И сказал Господь Мотте:
– Простри руку свою к небу, и будет тьма над тайгой, осязаемая тьма.
Мотте простер руку свою к небу, и была густая тьма по долинам и по взгорьям три дня, и не видели друг друга, и никто не вставал со своего места, сидмя сидели впотьмах без лампочки.
И призвал царь египетский Мотте к себе во дворец и сказал:
– Дай свет! Все прощу!
И провел Мотте электричество.
И ожесточил царь египетский сердце свое и стал мучить народ еще пуще, и отрекались от родителей, и рвали книги на самокрутки.
И сказал тогда Господь Мотте:
– Еще одну казнь Я наведу на царя египетского и на всю его державу березового ситца, такую последнюю и решительную, что после этого он оставит народ в покое. Слушай: в полночь Я пройду посреди Египта, и умрет всякий первенец от царевича до первенца рабыни, которая при жерновах, и все первородное из скота, и будет вопль и плач великий от стольного града до самых до окраин, какого не бывало и никогда не будет более.
И прошел в полночь Господь по Египту.
И встал ночью царь египетский, и все рабы его, и весь Египет, и сделался великий вопль и плач от столиц до Путивля, ибо не было дома, где не было бы мертвеца.
И
– Все равно не отпущу.
И ожесточил царь египетский сердце свое пуще прежнего и стал мучить народ дальше без конца.
И тогда возроптал Мотте на Господа:
– Но как же так?
И Господь, – допечатывала второпях ремингтонистка, – развел руками.
Отчего-то вспомнил, как последний раз ездил на дачу в Валентиновку, прежде чем ее спалили.
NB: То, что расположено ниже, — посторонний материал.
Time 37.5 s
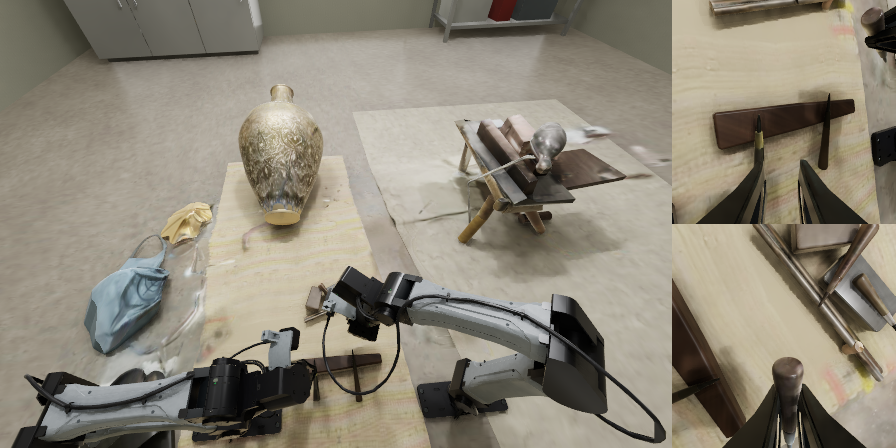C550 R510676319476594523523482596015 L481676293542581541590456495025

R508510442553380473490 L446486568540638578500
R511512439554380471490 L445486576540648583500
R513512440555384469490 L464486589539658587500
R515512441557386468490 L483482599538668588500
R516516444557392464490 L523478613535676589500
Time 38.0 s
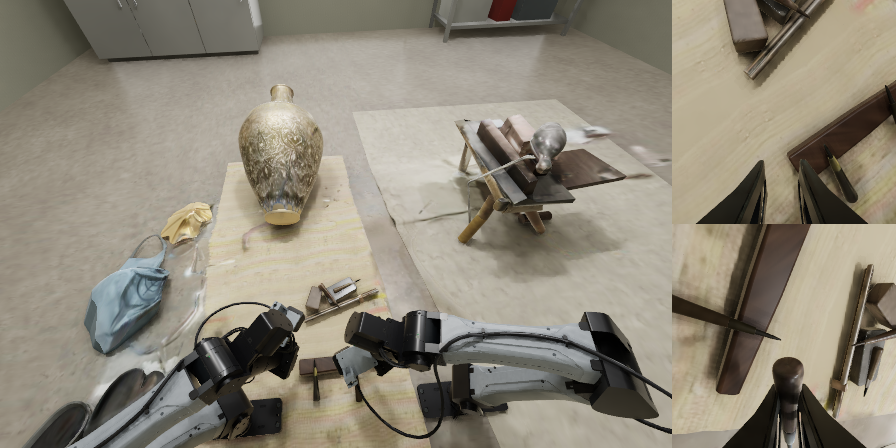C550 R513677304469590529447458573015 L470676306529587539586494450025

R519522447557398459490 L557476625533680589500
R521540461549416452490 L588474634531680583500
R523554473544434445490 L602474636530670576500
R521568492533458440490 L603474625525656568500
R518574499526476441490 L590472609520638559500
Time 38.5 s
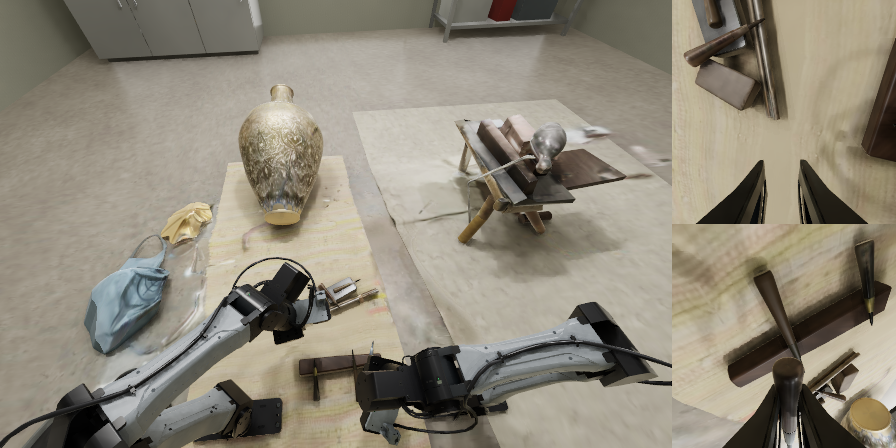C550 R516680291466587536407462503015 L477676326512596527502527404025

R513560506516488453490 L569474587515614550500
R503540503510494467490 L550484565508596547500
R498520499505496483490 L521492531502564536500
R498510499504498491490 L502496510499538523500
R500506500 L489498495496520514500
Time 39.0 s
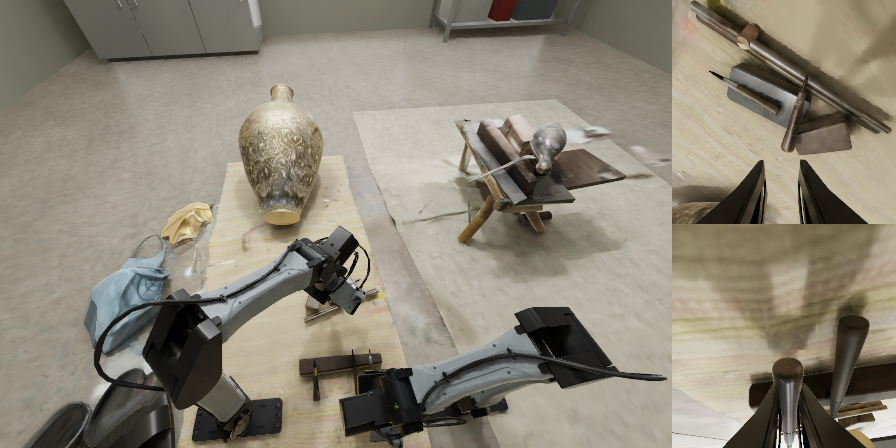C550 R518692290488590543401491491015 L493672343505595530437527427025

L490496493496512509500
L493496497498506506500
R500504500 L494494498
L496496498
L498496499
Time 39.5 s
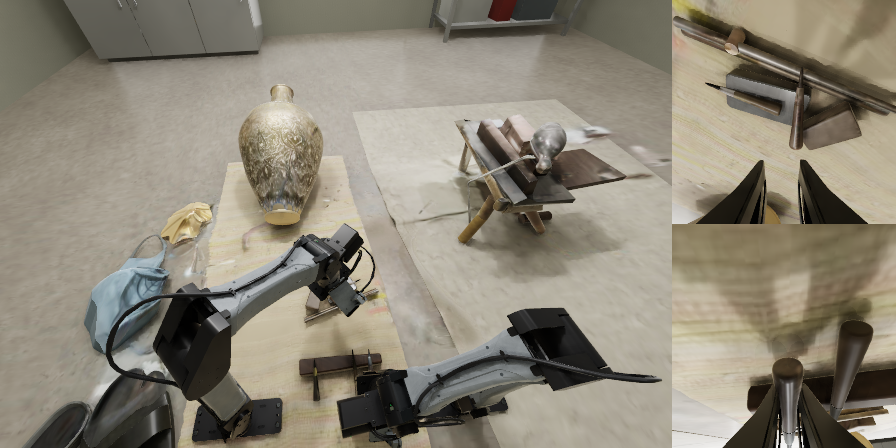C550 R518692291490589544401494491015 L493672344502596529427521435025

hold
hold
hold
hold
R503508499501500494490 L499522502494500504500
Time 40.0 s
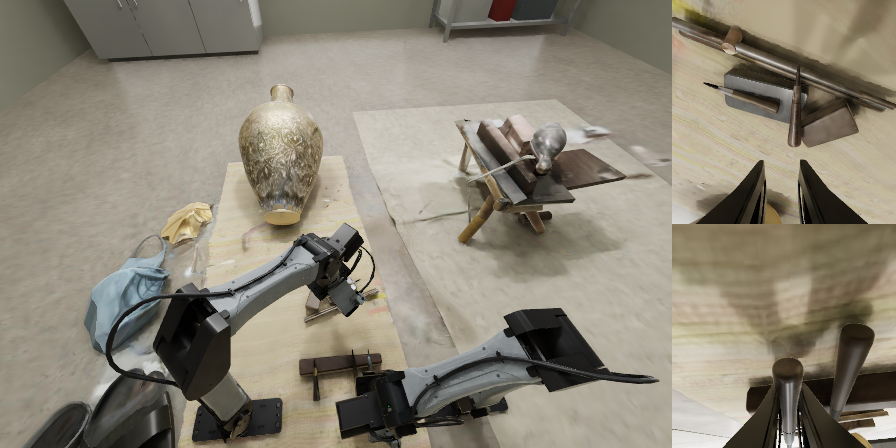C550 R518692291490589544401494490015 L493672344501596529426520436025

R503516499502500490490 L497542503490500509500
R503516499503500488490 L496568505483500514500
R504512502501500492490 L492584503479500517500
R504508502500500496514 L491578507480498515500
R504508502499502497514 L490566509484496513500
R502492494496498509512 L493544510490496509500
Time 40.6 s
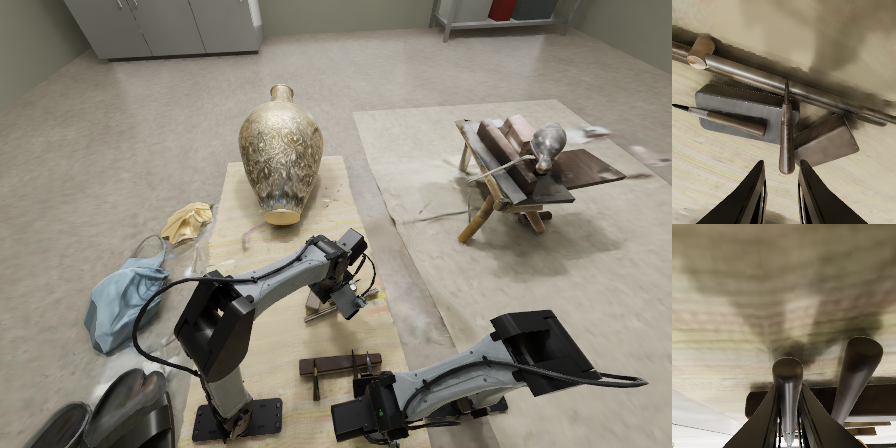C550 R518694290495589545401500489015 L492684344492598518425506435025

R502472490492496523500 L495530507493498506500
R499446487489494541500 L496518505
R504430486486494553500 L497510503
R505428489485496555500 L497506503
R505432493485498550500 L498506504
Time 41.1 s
Я иногда приезжал зимой – посмотреть, все ли в порядке. Часто залезали. Не столько воровать – брать-то там нечего, сколько мальчишки из озорства или бомжи. Переночуют, побьют стекла, а потом еще и спалят. Не специально даже, а по неосторожности: неаккуратно примутся разжигать печку или от окурка, напьются и заснут, да мало ли что. До той зимы несколько раз залезали, но обходилось.
А по правде говоря, просто хотелось вырваться из дома.
Еле открыл дверь на террасу – на крыльце намело целый сугроб. В комнатах все выморожено, тускло. Первым делом – печка.
И вот уже за быстро накалившейся ржавой дверцей жаркая перестрелка, сипение истекающих кипящим соком сучков. Дымная душа поленьев норовит улететь не в небеса, а в комнату. Все отсырело. Вот-вот пойдет пар от дивана, от плетеных соломенных кресел, от слежавшейся пачки прошлогодних газет, от обоев. Дух от печки наполняет комнату, распирает стены, потолок, старое дерево поскрипывает.
За окном жасмин с белыми мышками на ветках. На снегу вавилонская клинопись. На соседнем сарае навалило столько, что он вот-вот тихо рухнет.
В вагоне утренней электрички было пусто, проморожено. Запах лыжной мази. Пустая бутылка каталась под скамейками от остановки к остановке. В тамбуре кто-то прикуривал, и осветились руки. Мелькнул одинокий лыжник на переезде, чиркнул по стеклу путевой рабочий в оранжевой куртке, медленно ползли далекие трубы, забывшие дым. Деревья, дома, заборы – все под снегом. В поле две синие лыжни андреевским крестом. В Подлипках вошел и сел на скамейке напротив слепой с собакой – стал вынимать ей из лап льдышки. А та все меня нюхала.
В Валентиновке один только я и вышел. Заснеженные ели, сугробы, зимний поселок пуст, дачи стоят забитые, вымерзшие, тишина, вместо дорог утоптанные тропки. В городе и снега-то почти не видно, а тут столько выпало, что заборы, летом высокие, теперь по колено.
Затопил печку, поставил чайник, пошел расчищать дорожку. Снег легкий, морозный, берешь целую лопату, швыряешь к кустам – рассыпается пылью.
Вышел пройтись по поселку, втягиваю колкий воздух, гляжу на ворон, которые осыпают с веток морозной мукой, на утонувшую в сугробе телефонную будку с оторванной трубкой, на собачьи желтые метки у столбов. На одной яблоне еще висит несколько зимников. Под ногами звонко, хрустко. Одиноко, хорошо.